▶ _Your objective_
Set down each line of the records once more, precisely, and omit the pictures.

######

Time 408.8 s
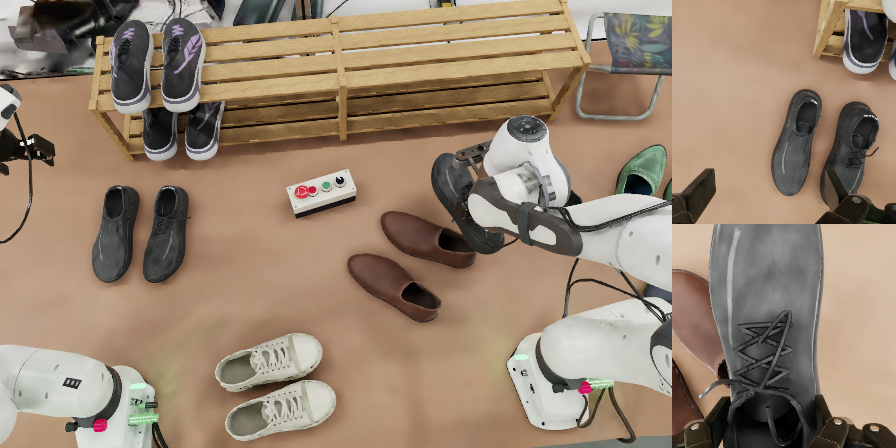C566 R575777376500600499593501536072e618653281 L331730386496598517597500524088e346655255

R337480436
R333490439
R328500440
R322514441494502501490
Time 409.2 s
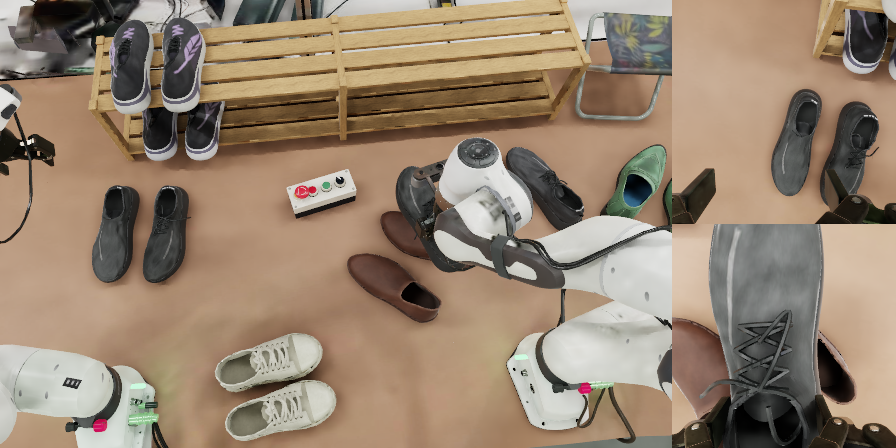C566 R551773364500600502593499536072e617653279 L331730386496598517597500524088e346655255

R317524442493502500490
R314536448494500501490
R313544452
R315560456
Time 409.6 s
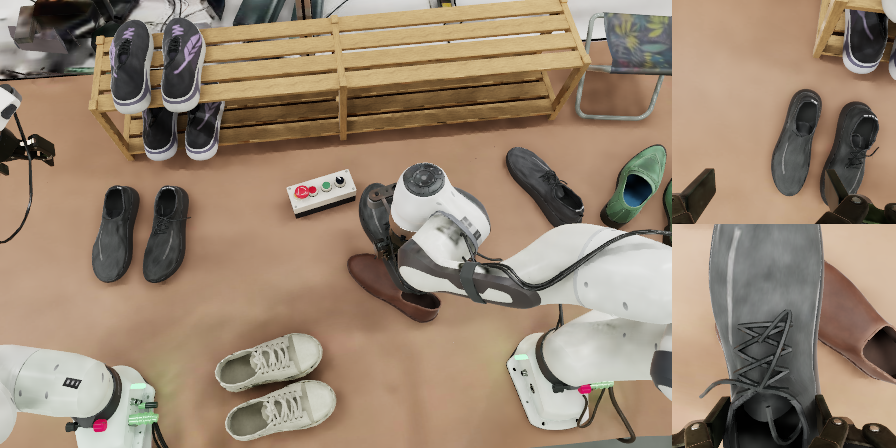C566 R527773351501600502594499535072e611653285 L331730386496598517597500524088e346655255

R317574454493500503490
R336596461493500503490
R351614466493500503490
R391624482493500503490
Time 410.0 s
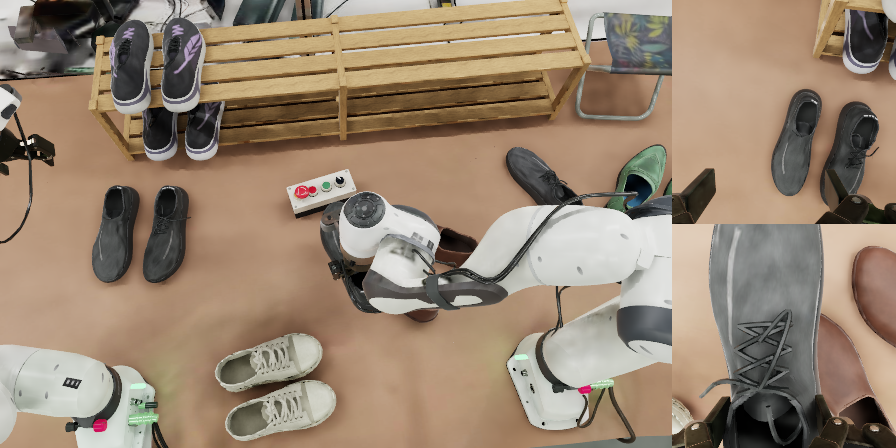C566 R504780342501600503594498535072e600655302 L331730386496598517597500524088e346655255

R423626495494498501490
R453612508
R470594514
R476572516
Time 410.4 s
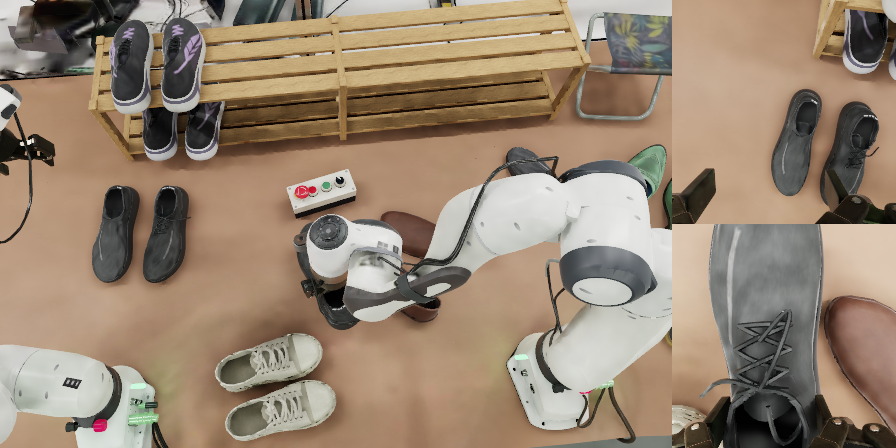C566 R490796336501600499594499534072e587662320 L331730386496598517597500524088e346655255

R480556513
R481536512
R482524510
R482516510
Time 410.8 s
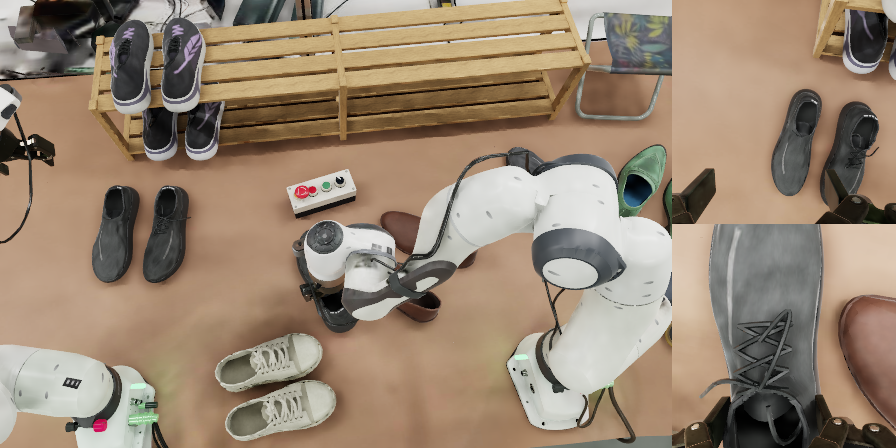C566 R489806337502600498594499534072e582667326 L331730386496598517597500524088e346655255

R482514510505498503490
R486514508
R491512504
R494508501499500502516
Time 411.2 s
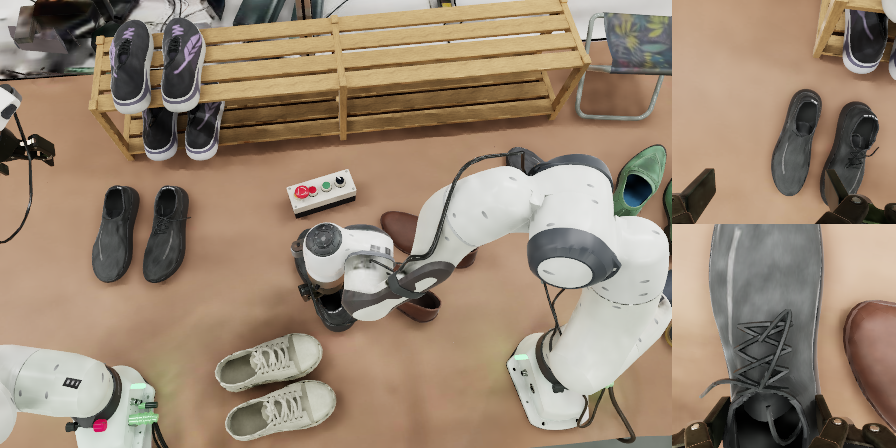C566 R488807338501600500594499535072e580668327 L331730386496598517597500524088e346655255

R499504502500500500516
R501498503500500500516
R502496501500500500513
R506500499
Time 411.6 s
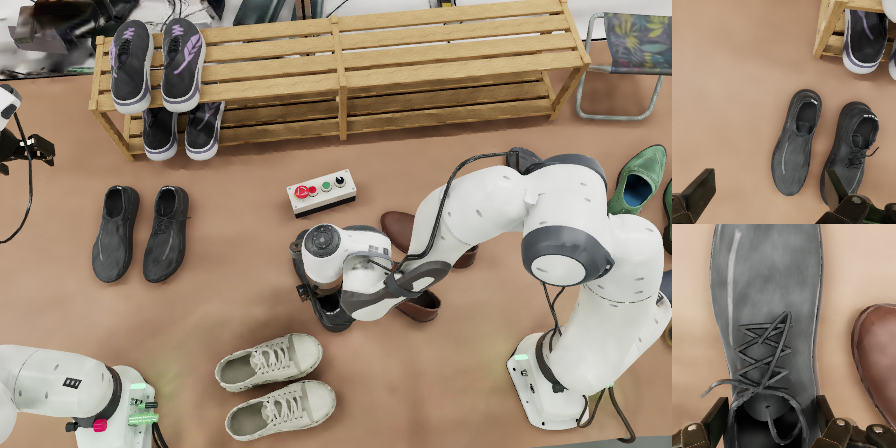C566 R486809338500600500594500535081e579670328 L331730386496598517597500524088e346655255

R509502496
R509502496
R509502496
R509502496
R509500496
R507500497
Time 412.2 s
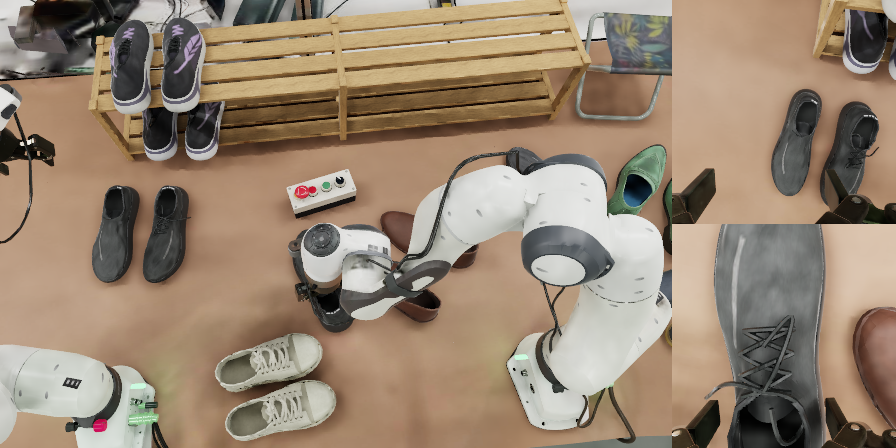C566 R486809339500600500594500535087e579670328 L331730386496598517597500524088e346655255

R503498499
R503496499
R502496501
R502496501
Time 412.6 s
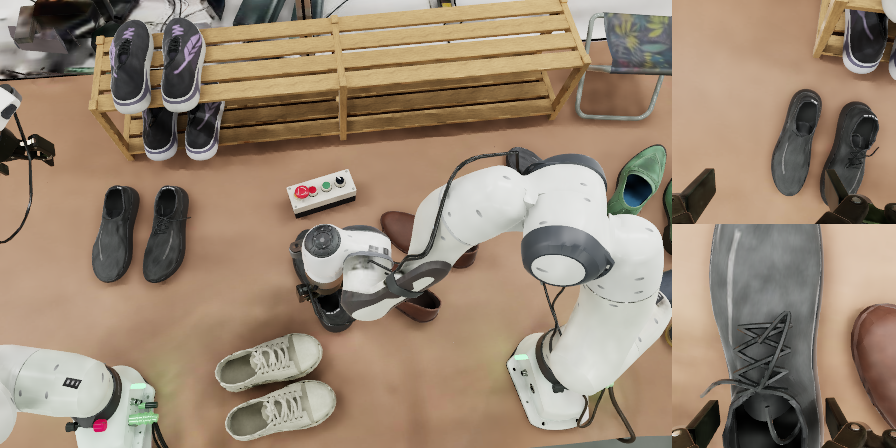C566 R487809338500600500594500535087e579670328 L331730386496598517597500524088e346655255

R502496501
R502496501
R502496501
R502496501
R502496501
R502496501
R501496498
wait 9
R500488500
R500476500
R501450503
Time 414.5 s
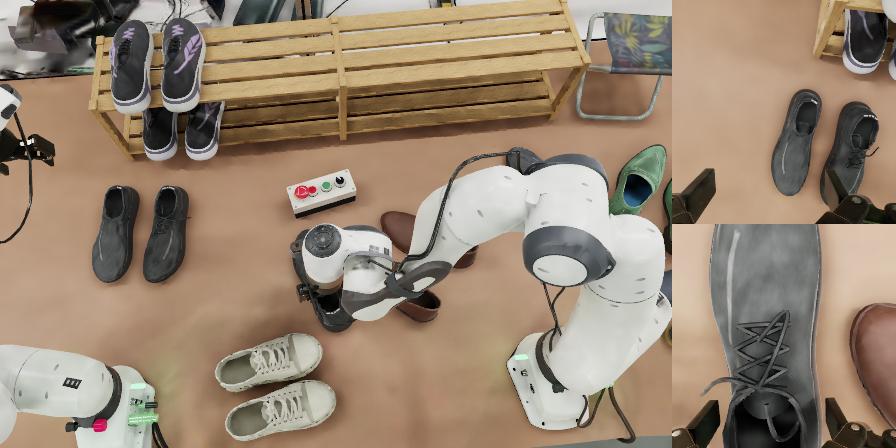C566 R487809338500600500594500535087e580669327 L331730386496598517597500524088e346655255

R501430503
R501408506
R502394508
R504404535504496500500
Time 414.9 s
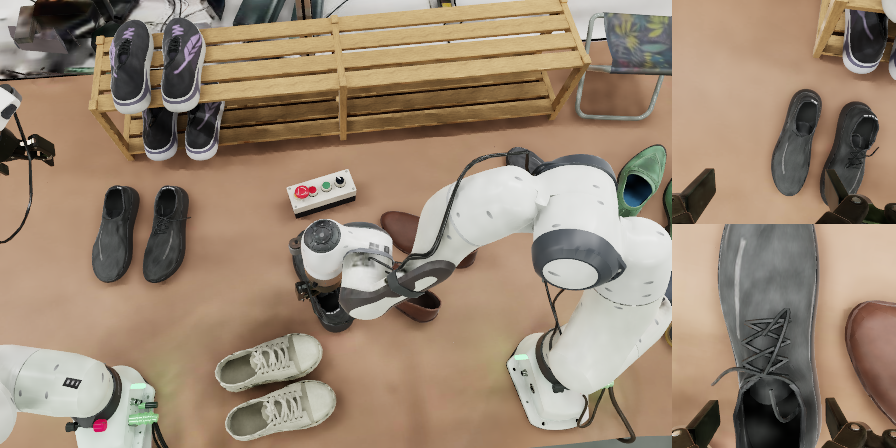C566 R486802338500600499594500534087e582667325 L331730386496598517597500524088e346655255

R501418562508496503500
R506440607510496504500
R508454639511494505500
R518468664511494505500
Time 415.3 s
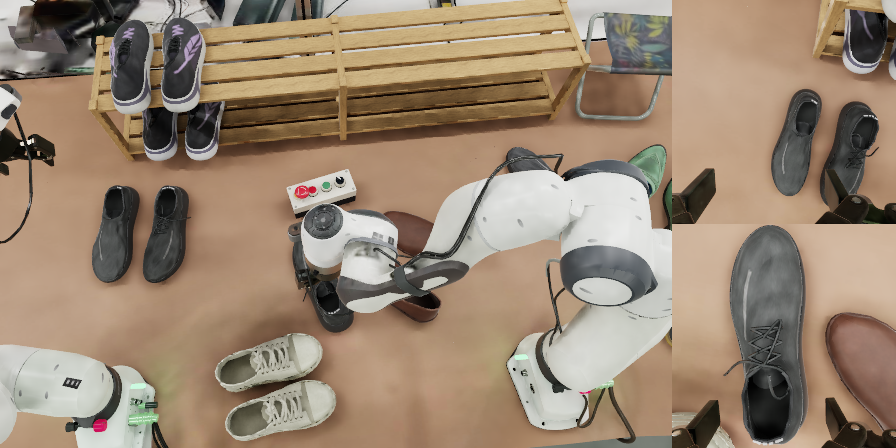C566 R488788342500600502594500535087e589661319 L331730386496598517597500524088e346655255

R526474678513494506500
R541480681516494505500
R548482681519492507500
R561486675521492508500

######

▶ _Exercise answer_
Time 408.8 s
C566 R575777376500600499593501536072e618653281 L331730386496598517597500524088e346655255

R337480436
R333490439
R328500440
R322514441494502501490
Time 409.2 s
C566 R551773364500600502593499536072e617653279 L331730386496598517597500524088e346655255

R317524442493502500490
R314536448494500501490
R313544452
R315560456
Time 409.6 s
C566 R527773351501600502594499535072e611653285 L331730386496598517597500524088e346655255

R317574454493500503490
R336596461493500503490
R351614466493500503490
R391624482493500503490
Time 410.0 s
C566 R504780342501600503594498535072e600655302 L331730386496598517597500524088e346655255

R423626495494498501490
R453612508
R470594514
R476572516
Time 410.4 s
C566 R490796336501600499594499534072e587662320 L331730386496598517597500524088e346655255

R480556513
R481536512
R482524510
R482516510
Time 410.8 s
C566 R489806337502600498594499534072e582667326 L331730386496598517597500524088e346655255

R482514510505498503490
R486514508
R491512504
R494508501499500502516
Time 411.2 s
C566 R488807338501600500594499535072e580668327 L331730386496598517597500524088e346655255

R499504502500500500516
R501498503500500500516
R502496501500500500513
R506500499
Time 411.6 s
C566 R486809338500600500594500535081e579670328 L331730386496598517597500524088e346655255

R509502496
R509502496
R509502496
R509502496
R509500496
R507500497
Time 412.2 s
C566 R486809339500600500594500535087e579670328 L331730386496598517597500524088e346655255

R503498499
R503496499
R502496501
R502496501
Time 412.6 s
C566 R487809338500600500594500535087e579670328 L331730386496598517597500524088e346655255

R502496501
R502496501
R502496501
R502496501
R502496501
R502496501
R501496498
wait 9
R500488500
R500476500
R501450503
Time 414.5 s
C566 R487809338500600500594500535087e580669327 L331730386496598517597500524088e346655255

R501430503
R501408506
R502394508
R504404535504496500500
Time 414.9 s
C566 R486802338500600499594500534087e582667325 L331730386496598517597500524088e346655255

R501418562508496503500
R506440607510496504500
R508454639511494505500
R518468664511494505500
Time 415.3 s
C566 R488788342500600502594500535087e589661319 L331730386496598517597500524088e346655255

R526474678513494506500
R541480681516494505500
R548482681519492507500
R561486675521492508500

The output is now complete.